Annual pot fest gives the Haight a boost

? “4/20 fete will cost San Francisco plenty of green,” Local News, Friday

Annual pot fest gives the Haight a boost

Chris Roberts’ extremely biased article on the costs of the fun and exuberant 4/20 celebration on Hippie Hill in Golden Gate Park read like a news release from the Recreation and Park Department.

I can testify firsthand that this event is attended largely by fun-loving teens from the boring suburbs. They drive in, celebrate and then likely go out to eat and may even do some shopping. Years later, they will return with their families to events in The City, bringing in future revenues.

The event has always been congenial and amicable, and if The City wants to enlist the U.S. Park Patrol and police to try to put the chill on what is truly a “chill” event, then they should not come crying to newspaper reporters about it. The cost estimates are ludicrous, as is the unspoken assertion that people should not be walking or sitting on the grass because it might need to be reseeded at some point. People having fun spontaneously appears to be completely unacceptable to our gentrification gestapo.
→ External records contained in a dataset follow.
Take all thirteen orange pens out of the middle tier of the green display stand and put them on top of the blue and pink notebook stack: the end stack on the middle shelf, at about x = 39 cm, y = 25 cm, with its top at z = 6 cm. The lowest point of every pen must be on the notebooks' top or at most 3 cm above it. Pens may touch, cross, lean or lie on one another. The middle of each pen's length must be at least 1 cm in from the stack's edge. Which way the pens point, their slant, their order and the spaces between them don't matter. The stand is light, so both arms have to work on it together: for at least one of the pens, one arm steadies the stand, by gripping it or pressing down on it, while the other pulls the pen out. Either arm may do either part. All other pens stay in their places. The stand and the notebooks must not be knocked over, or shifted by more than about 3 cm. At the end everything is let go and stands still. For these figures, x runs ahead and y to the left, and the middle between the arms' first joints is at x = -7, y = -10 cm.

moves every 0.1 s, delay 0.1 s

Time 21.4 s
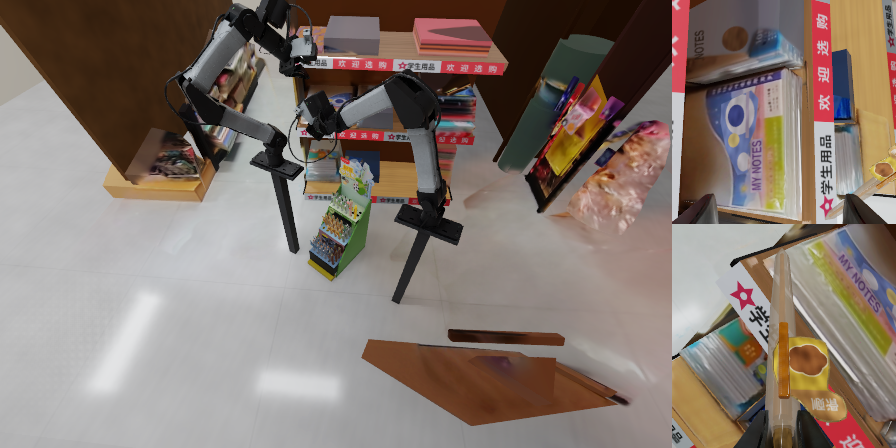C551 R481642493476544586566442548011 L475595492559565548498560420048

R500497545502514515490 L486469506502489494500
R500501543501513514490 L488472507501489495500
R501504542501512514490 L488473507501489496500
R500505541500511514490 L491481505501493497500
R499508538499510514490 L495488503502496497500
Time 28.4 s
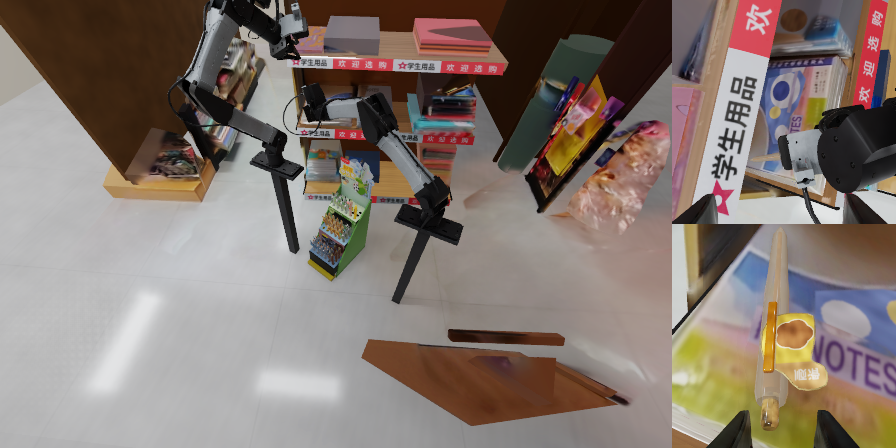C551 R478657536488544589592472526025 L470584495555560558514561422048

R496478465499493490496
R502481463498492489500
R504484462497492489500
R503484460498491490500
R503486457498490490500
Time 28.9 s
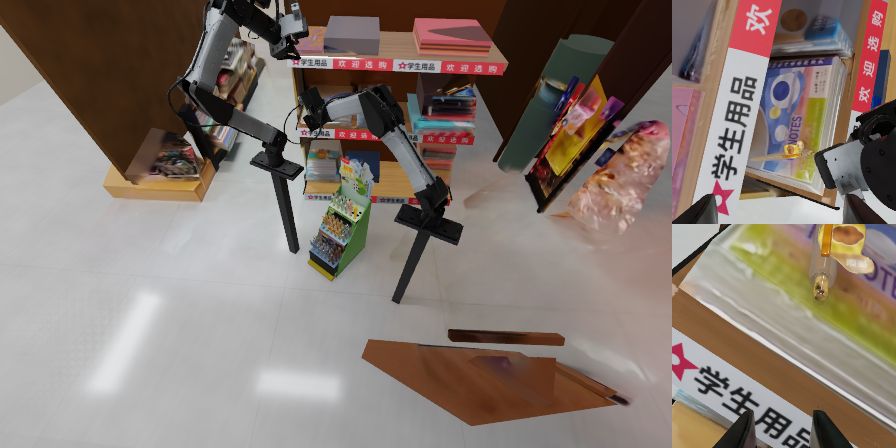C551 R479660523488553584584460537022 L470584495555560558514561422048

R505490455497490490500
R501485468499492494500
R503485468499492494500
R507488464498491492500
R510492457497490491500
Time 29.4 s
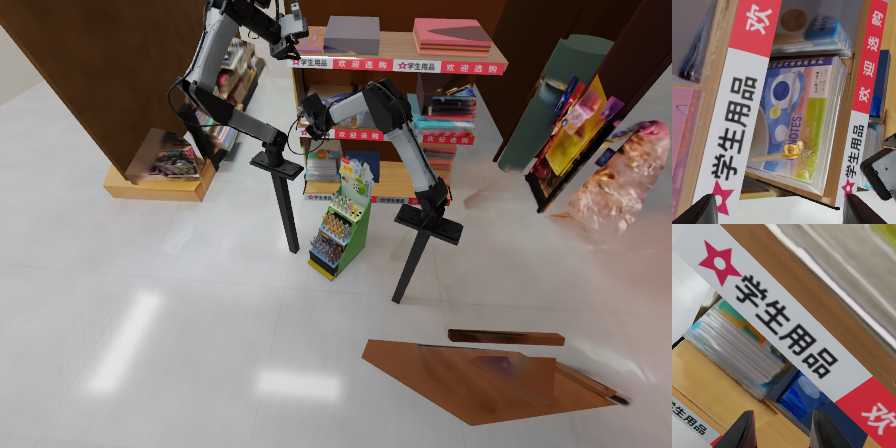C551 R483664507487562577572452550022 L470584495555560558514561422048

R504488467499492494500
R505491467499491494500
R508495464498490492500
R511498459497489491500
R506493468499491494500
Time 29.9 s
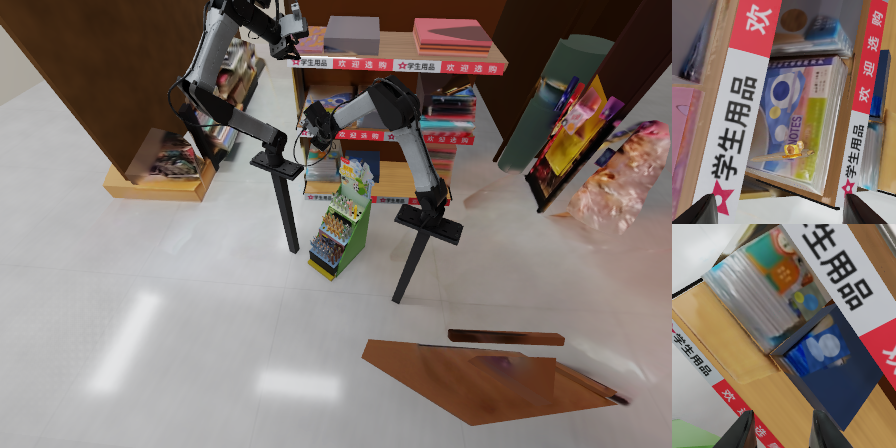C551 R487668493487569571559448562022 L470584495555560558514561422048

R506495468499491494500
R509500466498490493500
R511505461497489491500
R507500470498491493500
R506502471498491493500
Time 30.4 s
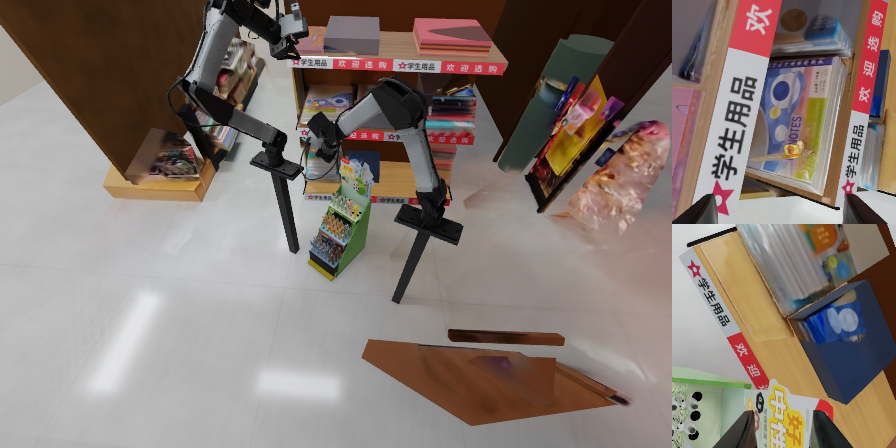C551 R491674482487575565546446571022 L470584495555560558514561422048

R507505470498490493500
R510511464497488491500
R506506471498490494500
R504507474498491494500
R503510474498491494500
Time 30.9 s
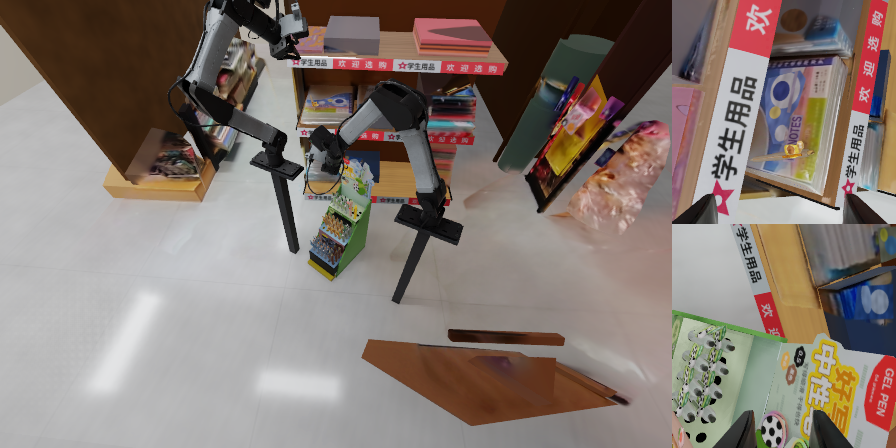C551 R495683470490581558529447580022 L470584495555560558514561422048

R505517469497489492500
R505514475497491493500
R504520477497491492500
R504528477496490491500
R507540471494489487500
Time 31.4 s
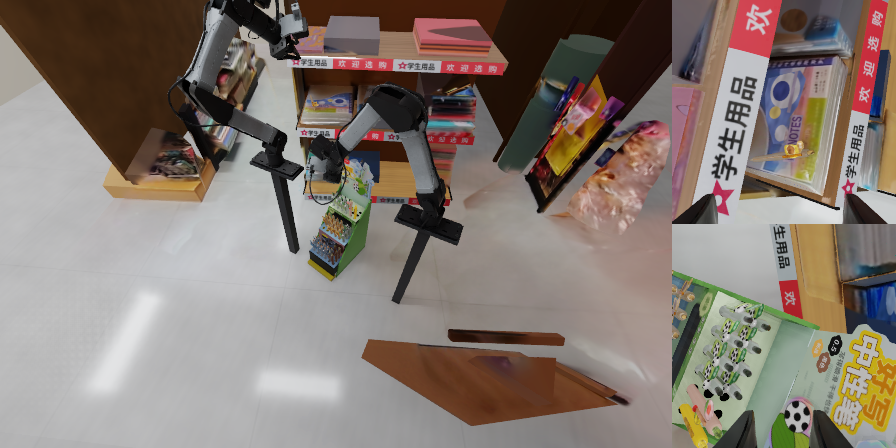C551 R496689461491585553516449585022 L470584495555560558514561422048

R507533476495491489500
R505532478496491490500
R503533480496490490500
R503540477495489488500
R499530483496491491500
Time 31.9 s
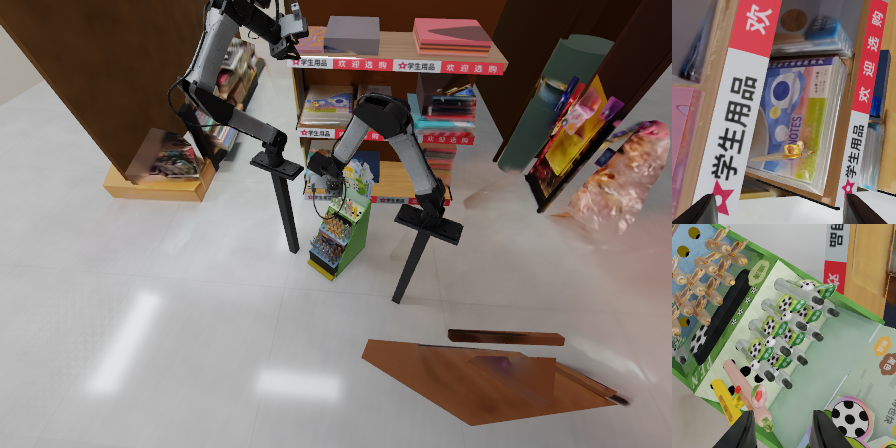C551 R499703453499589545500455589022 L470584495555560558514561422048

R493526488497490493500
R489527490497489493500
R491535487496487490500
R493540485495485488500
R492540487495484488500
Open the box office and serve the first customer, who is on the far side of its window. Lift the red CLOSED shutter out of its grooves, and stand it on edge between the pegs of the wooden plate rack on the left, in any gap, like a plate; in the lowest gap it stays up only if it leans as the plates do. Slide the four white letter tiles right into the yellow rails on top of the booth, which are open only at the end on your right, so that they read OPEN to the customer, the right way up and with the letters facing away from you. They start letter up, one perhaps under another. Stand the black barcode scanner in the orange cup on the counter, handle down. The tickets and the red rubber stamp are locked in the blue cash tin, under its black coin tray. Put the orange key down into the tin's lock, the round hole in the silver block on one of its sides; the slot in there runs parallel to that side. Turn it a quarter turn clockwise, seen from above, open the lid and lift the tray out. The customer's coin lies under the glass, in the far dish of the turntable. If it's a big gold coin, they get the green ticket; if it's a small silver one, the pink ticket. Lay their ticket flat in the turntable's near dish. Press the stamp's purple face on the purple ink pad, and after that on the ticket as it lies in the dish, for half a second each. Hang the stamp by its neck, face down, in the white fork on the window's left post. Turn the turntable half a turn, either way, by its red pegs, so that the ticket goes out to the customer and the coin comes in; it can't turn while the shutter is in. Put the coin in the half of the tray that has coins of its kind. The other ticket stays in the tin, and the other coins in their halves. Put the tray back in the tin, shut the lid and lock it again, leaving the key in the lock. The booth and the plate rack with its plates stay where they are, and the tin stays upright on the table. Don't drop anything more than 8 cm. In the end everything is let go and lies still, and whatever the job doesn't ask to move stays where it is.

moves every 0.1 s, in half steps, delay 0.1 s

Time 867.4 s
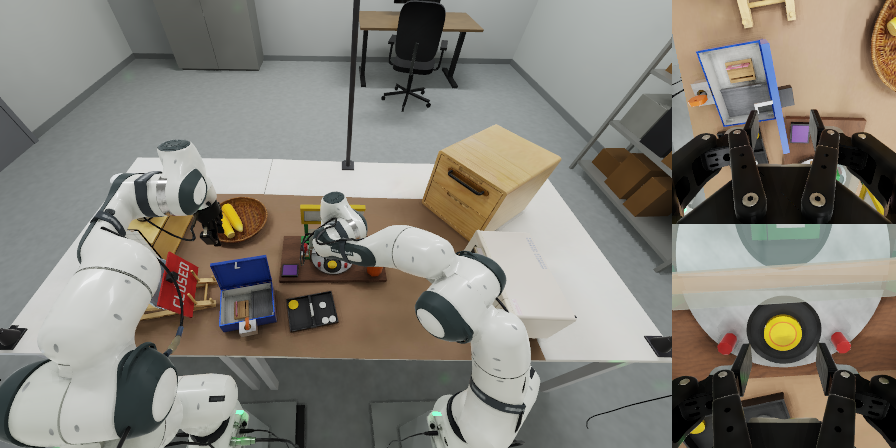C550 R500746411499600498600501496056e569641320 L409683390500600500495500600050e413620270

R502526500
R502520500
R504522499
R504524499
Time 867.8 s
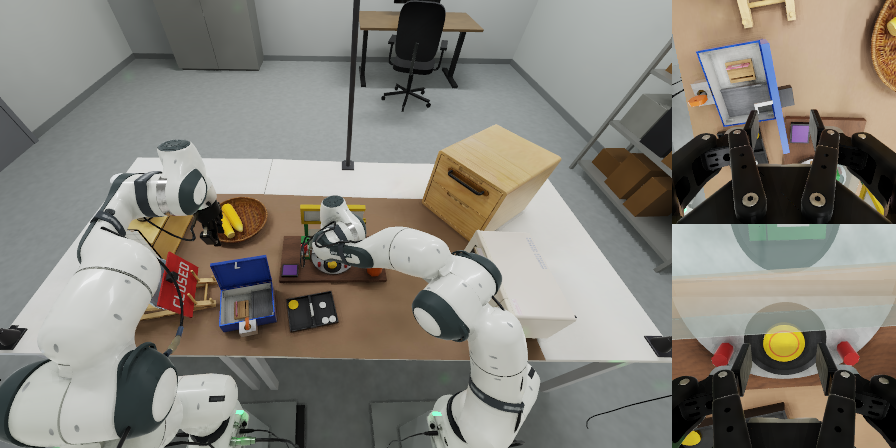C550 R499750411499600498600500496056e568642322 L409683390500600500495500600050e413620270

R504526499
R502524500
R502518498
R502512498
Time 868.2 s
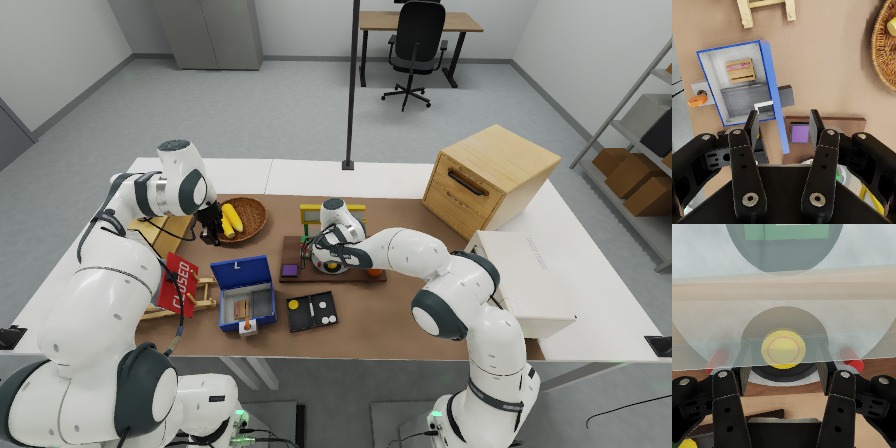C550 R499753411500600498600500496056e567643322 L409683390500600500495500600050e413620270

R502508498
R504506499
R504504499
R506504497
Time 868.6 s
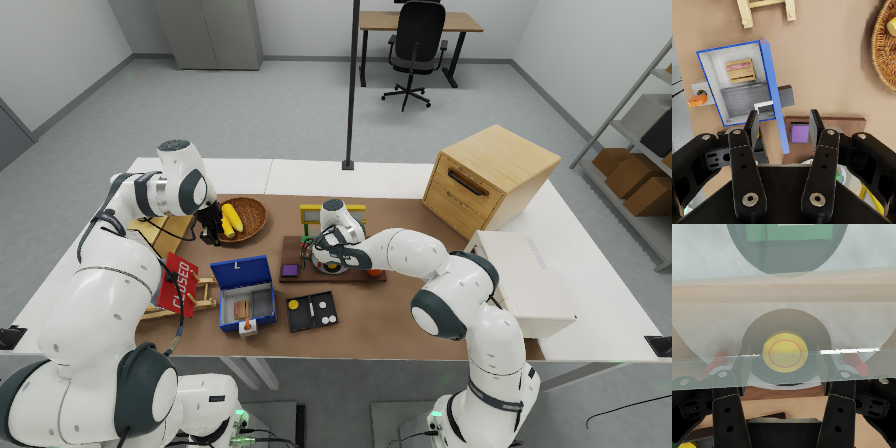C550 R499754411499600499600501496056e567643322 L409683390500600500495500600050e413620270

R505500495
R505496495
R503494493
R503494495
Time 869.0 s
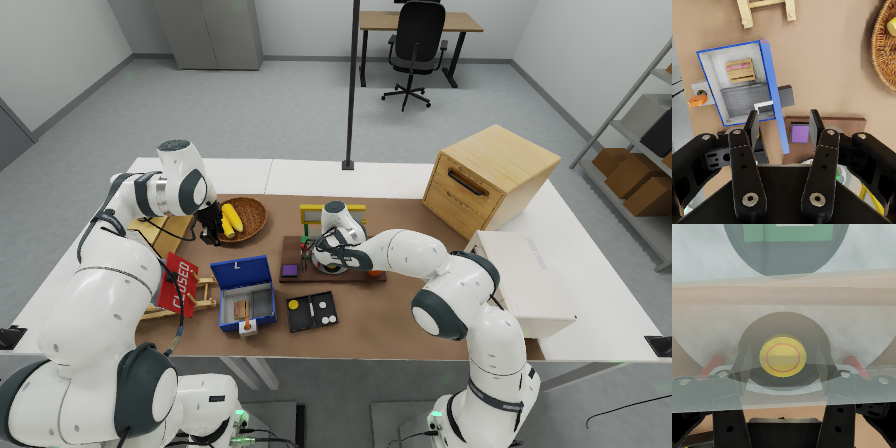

I am certain that as part of his “war on fun,” Phil Ginsburg wants to end this event — just as he has done quite successfully with the defunct Power to the Peaceful Festival, the Anarchist Bookfair and other wonderful, community-building events that have been driven out by artificially high fees and regulations. The credo is unless an event or celebration either benefits or is staged by billionaires, millionaires or corporate interests, it should not be happening in our parks.

Harry S. Pariser
San Francisco

? “Stop condo conversions,” Letters, Opinion, Monday

TIC bill would aid families


Letter writer David Qrady is misinformed about condo conversions.

Multiple-unit buildings in San Francisco cannot convert to individual condominiums just because owners wish to convert. The City has created a lottery and randomly chooses only 200 buildings a year to convert to condominiums.

Tenancies in common were not created to benefit Realtors; they were created to offer middle-class families a lower-cost alternative. TICs have benefits and costs, and cannot simply be converted to condos to be sold for profit. The proposed legislation to allow current TICs to convert to condominiums does not harm renters in any way, as the proposal covers owner-occupied homes only. No renter will be evicted under this proposed legislation.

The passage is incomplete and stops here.